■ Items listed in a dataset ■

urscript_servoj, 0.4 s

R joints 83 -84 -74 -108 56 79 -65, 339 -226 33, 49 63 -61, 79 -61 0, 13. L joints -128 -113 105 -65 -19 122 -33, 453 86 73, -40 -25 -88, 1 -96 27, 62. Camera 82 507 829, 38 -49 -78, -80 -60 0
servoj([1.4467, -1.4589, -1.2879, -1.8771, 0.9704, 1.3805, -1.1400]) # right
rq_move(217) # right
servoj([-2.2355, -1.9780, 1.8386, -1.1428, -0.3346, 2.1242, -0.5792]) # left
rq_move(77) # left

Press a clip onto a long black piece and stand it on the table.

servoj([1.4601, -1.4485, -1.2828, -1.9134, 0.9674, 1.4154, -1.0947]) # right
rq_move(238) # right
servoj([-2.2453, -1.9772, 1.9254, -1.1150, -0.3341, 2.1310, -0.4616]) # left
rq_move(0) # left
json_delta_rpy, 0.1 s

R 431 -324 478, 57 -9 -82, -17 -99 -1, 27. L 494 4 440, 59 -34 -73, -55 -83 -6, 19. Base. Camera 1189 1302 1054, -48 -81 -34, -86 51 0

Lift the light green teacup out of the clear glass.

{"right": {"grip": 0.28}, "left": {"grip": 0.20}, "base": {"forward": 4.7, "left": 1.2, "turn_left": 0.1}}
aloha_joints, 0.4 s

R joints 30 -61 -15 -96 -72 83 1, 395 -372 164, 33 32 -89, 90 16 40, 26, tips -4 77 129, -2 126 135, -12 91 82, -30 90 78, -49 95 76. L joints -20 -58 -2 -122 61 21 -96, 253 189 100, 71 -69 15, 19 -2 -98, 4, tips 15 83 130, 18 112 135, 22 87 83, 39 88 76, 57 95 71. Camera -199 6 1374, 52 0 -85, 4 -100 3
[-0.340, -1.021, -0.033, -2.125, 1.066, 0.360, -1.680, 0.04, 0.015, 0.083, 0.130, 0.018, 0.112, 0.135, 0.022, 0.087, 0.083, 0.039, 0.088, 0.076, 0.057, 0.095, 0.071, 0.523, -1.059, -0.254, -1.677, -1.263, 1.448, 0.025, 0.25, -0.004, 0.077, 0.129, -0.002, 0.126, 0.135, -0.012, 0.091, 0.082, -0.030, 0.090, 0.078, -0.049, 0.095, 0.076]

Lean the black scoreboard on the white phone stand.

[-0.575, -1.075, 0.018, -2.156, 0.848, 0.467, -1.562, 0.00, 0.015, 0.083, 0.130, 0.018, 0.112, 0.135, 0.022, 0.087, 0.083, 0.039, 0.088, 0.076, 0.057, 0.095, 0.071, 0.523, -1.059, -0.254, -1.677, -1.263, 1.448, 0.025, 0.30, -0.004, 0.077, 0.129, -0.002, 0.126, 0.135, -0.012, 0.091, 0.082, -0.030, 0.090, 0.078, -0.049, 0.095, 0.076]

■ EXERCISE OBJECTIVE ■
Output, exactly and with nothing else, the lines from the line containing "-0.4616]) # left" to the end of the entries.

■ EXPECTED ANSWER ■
servoj([-2.2453, -1.9772, 1.9254, -1.1150, -0.3341, 2.1310, -0.4616]) # left
rq_move(0) # left
json_delta_rpy, 0.1 s

R 431 -324 478, 57 -9 -82, -17 -99 -1, 27. L 494 4 440, 59 -34 -73, -55 -83 -6, 19. Base. Camera 1189 1302 1054, -48 -81 -34, -86 51 0

Lift the light green teacup out of the clear glass.

{"right": {"grip": 0.28}, "left": {"grip": 0.20}, "base": {"forward": 4.7, "left": 1.2, "turn_left": 0.1}}
aloha_joints, 0.4 s

R joints 30 -61 -15 -96 -72 83 1, 395 -372 164, 33 32 -89, 90 16 40, 26, tips -4 77 129, -2 126 135, -12 91 82, -30 90 78, -49 95 76. L joints -20 -58 -2 -122 61 21 -96, 253 189 100, 71 -69 15, 19 -2 -98, 4, tips 15 83 130, 18 112 135, 22 87 83, 39 88 76, 57 95 71. Camera -199 6 1374, 52 0 -85, 4 -100 3
[-0.340, -1.021, -0.033, -2.125, 1.066, 0.360, -1.680, 0.04, 0.015, 0.083, 0.130, 0.018, 0.112, 0.135, 0.022, 0.087, 0.083, 0.039, 0.088, 0.076, 0.057, 0.095, 0.071, 0.523, -1.059, -0.254, -1.677, -1.263, 1.448, 0.025, 0.25, -0.004, 0.077, 0.129, -0.002, 0.126, 0.135, -0.012, 0.091, 0.082, -0.030, 0.090, 0.078, -0.049, 0.095, 0.076]

Lean the black scoreboard on the white phone stand.

[-0.575, -1.075, 0.018, -2.156, 0.848, 0.467, -1.562, 0.00, 0.015, 0.083, 0.130, 0.018, 0.112, 0.135, 0.022, 0.087, 0.083, 0.039, 0.088, 0.076, 0.057, 0.095, 0.071, 0.523, -1.059, -0.254, -1.677, -1.263, 1.448, 0.025, 0.30, -0.004, 0.077, 0.129, -0.002, 0.126, 0.135, -0.012, 0.091, 0.082, -0.030, 0.090, 0.078, -0.049, 0.095, 0.076]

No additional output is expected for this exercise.